None of my relatively youthful friends believed me when i said this was an old Post Office building, where once many years ago was a "bridge" well, I think more perhaps a conveyor belt? Which spanned from the Station to what is now the Oakford. Am I correct? and if so are there any photos out there to prove it!! Get digging please!!
Unfortunately I believe that your youthful friends were right to disbelieve you. I was a member of the old ICL social club, that rented the lower two floors of the building that is now the Oakfield Social Club. Our landlords, the Berkshire Athaneum Club, occupied the upper floors. That was the situation from 1976 until the early 1990s when the Athaneum sold the site to become the Flyer and Firkin pub, which later became the Oakford Social Club.
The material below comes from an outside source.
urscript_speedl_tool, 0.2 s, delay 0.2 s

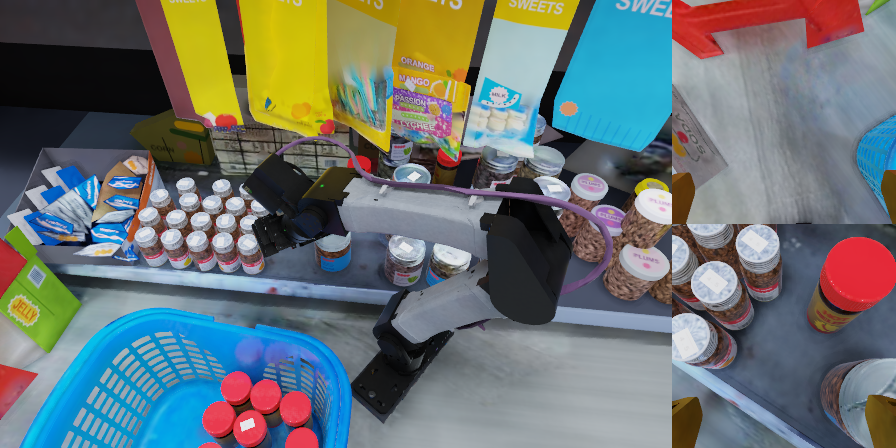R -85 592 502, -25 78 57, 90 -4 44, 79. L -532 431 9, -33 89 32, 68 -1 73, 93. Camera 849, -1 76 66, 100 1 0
I'm not sure when the Athaneum Club moved in, but I do know that the building was originally built as the County Borough of Reading Education Offices. At the time is was notable for being the first steel-framed building built in Reading. It may well have stayed in that role until the local government reorganisation of the early 1970s, when responsibility for education was transferred from Reading to Berkshire. I never heard any indication that it had ever had any connection with the Post Office.
I think you are confusing the old Atheneum Club with its immediate neighbour to the east. This was the old Post Office Social Club, and it effectively sat in the corner of the yard at the back of the old sorting office. By the look of it, it was an old large house; I suspect that the post office yard (and possibly the sorting office) occupied its former garden. By the time I remember it (late 1970s/early 1980s) it was in a poor condition. I have a feeling it was demolished before the closure of sorting office, but I could be wrong in that. Certainly it had gone by the time the sorting office was redeveloped and, as said elsewhere, Aquis House now stands on the site. I don't remember a bridge.